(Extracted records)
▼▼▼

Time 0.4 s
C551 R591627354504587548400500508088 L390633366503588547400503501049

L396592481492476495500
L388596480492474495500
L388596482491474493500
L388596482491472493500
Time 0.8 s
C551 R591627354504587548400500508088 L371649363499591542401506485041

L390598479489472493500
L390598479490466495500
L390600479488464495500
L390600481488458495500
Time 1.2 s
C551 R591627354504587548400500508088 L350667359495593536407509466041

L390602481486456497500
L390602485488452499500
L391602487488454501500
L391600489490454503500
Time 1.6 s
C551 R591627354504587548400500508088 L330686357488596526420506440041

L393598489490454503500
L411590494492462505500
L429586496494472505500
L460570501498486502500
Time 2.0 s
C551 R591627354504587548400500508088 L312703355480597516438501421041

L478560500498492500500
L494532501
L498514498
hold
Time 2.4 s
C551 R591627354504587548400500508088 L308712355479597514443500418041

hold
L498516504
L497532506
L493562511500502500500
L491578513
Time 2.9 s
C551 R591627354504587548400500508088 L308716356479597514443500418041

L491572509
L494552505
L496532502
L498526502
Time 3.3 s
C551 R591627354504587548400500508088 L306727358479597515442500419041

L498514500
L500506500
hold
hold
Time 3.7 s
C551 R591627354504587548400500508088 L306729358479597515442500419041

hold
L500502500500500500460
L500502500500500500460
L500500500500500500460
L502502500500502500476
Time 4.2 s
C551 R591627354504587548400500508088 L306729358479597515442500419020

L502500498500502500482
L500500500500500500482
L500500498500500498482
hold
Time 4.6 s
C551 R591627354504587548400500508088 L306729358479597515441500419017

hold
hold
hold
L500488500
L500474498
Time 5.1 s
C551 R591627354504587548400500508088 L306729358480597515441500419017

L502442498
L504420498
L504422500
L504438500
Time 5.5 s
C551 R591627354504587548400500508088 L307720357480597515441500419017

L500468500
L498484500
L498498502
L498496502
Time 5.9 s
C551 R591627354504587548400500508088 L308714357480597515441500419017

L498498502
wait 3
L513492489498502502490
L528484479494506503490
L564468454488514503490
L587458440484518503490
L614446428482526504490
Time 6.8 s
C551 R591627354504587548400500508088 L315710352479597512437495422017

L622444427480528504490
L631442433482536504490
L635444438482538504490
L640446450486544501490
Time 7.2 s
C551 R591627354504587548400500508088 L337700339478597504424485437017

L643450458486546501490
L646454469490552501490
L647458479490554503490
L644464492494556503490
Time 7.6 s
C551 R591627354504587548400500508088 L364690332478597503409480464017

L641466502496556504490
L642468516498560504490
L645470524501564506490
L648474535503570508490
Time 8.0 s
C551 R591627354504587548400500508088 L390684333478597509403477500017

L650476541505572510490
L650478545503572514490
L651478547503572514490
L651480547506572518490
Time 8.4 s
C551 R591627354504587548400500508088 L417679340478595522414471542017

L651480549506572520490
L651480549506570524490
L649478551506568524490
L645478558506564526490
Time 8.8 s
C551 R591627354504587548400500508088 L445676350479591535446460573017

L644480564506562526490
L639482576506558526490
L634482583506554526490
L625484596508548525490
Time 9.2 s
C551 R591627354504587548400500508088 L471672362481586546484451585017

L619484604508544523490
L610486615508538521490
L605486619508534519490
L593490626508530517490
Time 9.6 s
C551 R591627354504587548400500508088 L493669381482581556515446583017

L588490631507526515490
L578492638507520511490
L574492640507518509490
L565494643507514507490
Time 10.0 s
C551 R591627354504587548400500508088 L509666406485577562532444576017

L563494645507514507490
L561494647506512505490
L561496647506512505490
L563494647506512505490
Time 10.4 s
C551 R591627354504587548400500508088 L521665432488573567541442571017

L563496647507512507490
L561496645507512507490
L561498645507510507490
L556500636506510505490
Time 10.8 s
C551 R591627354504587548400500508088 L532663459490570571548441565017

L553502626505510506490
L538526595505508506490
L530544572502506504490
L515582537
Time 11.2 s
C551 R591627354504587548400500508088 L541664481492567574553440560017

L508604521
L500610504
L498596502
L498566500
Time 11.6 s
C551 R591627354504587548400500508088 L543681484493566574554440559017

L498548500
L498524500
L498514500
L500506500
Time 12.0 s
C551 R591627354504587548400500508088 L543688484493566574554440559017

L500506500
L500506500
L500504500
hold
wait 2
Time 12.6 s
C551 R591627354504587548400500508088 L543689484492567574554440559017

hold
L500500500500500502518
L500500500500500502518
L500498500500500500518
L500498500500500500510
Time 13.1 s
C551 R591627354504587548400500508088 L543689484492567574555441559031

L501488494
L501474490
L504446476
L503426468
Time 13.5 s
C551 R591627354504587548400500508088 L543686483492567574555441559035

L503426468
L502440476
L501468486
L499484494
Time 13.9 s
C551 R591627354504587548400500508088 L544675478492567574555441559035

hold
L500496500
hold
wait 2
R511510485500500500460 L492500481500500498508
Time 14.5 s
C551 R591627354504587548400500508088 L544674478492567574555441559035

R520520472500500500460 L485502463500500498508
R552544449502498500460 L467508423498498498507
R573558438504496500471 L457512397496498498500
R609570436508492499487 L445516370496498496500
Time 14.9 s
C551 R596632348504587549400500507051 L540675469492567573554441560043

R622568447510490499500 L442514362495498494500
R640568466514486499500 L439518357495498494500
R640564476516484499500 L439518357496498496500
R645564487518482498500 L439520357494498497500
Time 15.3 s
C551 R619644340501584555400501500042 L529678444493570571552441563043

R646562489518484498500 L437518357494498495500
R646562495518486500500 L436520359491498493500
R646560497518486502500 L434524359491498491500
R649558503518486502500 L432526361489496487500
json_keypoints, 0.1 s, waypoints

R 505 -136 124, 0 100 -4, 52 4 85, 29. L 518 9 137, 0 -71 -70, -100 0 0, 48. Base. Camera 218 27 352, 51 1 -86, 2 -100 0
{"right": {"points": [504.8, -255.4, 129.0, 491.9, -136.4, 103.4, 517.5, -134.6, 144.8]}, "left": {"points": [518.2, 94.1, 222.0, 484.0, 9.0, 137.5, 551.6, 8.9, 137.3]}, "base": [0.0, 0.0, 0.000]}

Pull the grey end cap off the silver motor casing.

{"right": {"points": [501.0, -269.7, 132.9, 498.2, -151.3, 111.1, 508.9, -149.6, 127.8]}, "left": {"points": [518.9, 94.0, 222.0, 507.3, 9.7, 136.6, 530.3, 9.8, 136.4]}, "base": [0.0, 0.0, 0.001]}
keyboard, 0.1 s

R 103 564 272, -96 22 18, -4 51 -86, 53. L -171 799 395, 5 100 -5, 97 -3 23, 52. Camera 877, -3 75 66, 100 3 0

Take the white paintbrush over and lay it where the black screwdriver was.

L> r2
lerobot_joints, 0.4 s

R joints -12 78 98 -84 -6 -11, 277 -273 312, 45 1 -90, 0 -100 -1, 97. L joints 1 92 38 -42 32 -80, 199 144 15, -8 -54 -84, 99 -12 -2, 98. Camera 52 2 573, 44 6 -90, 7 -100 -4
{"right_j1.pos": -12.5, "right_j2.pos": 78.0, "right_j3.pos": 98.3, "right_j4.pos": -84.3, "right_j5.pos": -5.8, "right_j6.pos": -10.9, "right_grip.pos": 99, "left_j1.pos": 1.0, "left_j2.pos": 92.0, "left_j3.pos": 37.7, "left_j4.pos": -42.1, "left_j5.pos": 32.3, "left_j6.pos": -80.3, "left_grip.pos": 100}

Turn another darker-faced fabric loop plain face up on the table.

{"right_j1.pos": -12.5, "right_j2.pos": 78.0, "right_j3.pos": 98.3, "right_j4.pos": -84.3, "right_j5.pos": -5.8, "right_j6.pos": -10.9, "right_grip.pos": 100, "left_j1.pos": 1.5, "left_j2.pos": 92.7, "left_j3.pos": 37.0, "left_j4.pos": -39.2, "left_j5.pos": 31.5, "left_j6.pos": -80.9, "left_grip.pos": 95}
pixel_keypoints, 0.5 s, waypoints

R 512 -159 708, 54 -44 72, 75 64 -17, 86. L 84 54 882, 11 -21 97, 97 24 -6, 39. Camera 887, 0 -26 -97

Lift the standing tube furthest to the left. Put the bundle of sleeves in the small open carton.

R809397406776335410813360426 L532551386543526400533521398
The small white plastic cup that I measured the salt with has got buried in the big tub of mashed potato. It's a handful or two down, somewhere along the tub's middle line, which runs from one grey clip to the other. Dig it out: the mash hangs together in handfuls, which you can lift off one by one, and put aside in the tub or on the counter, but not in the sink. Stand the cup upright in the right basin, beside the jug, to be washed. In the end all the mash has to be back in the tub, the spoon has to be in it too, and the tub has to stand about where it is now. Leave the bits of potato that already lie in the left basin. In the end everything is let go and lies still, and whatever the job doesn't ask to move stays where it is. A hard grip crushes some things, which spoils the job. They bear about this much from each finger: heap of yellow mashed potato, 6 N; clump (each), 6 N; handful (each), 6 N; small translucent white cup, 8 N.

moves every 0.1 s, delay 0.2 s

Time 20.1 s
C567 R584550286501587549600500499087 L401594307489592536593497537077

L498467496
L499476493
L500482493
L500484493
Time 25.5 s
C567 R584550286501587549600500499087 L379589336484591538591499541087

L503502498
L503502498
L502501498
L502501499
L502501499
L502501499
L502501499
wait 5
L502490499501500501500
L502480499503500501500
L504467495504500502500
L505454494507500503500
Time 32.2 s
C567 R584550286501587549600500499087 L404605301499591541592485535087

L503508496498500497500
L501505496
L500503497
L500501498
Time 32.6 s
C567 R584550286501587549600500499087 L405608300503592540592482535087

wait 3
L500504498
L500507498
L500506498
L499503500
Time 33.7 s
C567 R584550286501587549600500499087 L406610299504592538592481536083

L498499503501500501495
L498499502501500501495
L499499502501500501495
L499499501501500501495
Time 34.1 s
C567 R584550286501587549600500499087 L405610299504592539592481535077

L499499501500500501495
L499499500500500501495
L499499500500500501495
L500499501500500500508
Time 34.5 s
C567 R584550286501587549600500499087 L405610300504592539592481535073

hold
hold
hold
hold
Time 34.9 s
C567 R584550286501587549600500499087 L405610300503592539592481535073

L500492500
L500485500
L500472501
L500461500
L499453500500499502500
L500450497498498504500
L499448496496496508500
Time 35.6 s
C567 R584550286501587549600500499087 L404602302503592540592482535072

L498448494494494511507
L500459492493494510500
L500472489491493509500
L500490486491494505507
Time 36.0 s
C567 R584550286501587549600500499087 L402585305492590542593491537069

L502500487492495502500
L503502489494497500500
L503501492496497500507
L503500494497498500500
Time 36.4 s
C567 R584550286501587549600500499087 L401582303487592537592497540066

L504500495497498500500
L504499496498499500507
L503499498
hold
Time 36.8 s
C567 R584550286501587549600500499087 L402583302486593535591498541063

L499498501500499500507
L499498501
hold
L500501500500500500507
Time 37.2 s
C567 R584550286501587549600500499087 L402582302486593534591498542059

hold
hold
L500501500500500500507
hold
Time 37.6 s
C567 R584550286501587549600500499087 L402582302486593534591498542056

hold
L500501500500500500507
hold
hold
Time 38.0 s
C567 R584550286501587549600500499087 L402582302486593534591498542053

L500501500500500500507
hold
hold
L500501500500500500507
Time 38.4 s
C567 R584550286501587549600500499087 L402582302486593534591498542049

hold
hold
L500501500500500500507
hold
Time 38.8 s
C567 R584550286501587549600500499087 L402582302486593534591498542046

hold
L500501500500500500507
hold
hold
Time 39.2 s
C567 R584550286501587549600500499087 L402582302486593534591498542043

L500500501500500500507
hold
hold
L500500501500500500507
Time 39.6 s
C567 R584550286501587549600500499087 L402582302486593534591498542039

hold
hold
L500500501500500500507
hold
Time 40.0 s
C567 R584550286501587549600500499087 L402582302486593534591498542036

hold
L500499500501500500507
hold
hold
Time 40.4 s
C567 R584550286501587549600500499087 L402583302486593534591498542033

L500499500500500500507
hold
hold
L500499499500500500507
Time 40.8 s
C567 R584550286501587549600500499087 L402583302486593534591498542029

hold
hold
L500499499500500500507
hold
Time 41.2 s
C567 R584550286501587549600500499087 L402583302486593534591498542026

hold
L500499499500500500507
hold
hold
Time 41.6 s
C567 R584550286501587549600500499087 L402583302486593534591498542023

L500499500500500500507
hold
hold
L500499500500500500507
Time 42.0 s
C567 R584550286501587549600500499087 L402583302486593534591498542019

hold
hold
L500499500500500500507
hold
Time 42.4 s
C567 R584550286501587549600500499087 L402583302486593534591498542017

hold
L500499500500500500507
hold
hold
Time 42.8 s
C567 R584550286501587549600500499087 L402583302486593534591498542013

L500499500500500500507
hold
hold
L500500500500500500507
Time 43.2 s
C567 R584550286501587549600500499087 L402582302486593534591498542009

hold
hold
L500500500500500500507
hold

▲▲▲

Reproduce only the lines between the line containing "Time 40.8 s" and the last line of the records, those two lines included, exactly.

Time 40.8 s
C567 R584550286501587549600500499087 L402583302486593534591498542029

hold
hold
L500499499500500500507
hold
Time 41.2 s
C567 R584550286501587549600500499087 L402583302486593534591498542026

hold
L500499499500500500507
hold
hold
Time 41.6 s
C567 R584550286501587549600500499087 L402583302486593534591498542023

L500499500500500500507
hold
hold
L500499500500500500507
Time 42.0 s
C567 R584550286501587549600500499087 L402583302486593534591498542019

hold
hold
L500499500500500500507
hold
Time 42.4 s
C567 R584550286501587549600500499087 L402583302486593534591498542017

hold
L500499500500500500507
hold
hold
Time 42.8 s
C567 R584550286501587549600500499087 L402583302486593534591498542013

L500499500500500500507
hold
hold
L500500500500500500507
Time 43.2 s
C567 R584550286501587549600500499087 L402582302486593534591498542009

hold
hold
L500500500500500500507
hold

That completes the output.